# How do I compare a new method of statistical sampling with an established one?

Lets say that:

There exist 10 countries.

I travel to each country and take a random subset of the population of that country and count how many of my subset are woman.

I make a table of country to percentage female for the 10 countries.

I then repeat this study, but instead of traveling to the countries, I use some other method of getting a supposedly random sample of people to check for femaleness.

In the end my data looks like this.

country, random-sampling, new-technique
a,       0.6,             0.55
b,       0.4,             0.38
c,       0.9,             0.85
.
.
.


If I assume that the first time around I actually found a representative sample of people for each country, and thus we trust that there really are 90% woman in country 'c' then:

How do I validate whether the new technique is a valid way of testing for percentage woman in countries? I want to know how well the second set of data agrees with the assumed-to-be-correct first set.

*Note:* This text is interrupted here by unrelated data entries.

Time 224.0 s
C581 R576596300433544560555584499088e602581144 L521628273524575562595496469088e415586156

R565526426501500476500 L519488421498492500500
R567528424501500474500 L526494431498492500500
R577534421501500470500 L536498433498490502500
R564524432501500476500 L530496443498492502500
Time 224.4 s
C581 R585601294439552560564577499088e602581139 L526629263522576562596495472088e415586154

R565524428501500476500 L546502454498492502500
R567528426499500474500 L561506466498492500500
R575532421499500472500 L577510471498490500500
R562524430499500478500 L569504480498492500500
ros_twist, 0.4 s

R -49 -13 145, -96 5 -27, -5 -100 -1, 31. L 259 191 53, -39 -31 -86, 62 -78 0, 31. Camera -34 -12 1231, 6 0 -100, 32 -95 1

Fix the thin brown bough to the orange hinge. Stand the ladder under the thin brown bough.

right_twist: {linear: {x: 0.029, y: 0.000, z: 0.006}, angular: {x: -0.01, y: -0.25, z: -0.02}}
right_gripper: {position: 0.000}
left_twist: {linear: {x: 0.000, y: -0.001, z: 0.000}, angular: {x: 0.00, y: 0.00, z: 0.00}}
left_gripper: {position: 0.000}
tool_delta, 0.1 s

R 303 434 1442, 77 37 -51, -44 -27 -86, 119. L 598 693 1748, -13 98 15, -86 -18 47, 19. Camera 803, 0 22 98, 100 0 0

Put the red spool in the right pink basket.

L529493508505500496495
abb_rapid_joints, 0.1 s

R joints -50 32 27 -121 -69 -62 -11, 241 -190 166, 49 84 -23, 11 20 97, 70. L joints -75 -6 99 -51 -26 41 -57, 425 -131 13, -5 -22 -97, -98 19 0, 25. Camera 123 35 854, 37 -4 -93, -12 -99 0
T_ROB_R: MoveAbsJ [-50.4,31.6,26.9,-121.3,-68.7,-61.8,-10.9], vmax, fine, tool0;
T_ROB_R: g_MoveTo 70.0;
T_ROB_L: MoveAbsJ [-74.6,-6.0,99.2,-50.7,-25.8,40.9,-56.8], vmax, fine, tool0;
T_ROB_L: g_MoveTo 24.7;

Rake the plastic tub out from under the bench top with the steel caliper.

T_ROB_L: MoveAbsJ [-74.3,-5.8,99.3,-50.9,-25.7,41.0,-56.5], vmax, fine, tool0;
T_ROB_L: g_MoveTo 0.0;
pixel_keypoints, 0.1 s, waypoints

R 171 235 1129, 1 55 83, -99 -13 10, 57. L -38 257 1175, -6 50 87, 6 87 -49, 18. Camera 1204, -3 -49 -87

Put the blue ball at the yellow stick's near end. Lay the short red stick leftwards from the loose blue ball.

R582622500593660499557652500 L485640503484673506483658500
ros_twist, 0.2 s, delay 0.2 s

• You'll want to assess whether your estimates are biased and have less variance over repeated sampling. But a question I have is do you consider the first method the "gold standard" that you'd like to compare to? Commented Apr 10, 2015 at 21:07
• Yes, assuming that the first method is the 'gold standard'. Commented Apr 10, 2015 at 21:13
• To elaborate, I don't want to use the second-technique to add certainty some overall estimate, I want to validate whether the second-technique is a valid method, assuming that the first was 'perfect'. Commented Apr 10, 2015 at 21:15

If you really want to take the first sample as the truth, then we can use the estimated probabilities from that sample as known probabilities, and use those to formulate a null hypothesis for the new-technique sample. The null hypothesis can be that the second sample is as if sampled with/without replacement (you didn't specify), lets assume without, so a hypergeometric model (with the given probability parameters $$p_a=0.6, p_b=0.4, \dotsc$$.) The sample sizes must also be given (you didn't) as $$n_a, n_b, \dotsc$$ and known. Then the data from the second sample is $$X_a \sim \mathcal{Hypergeo}(n_a p_a,n_a(1-p_a), X_b \sim \dots$$ (independently.) Just lets hope those products are integers ...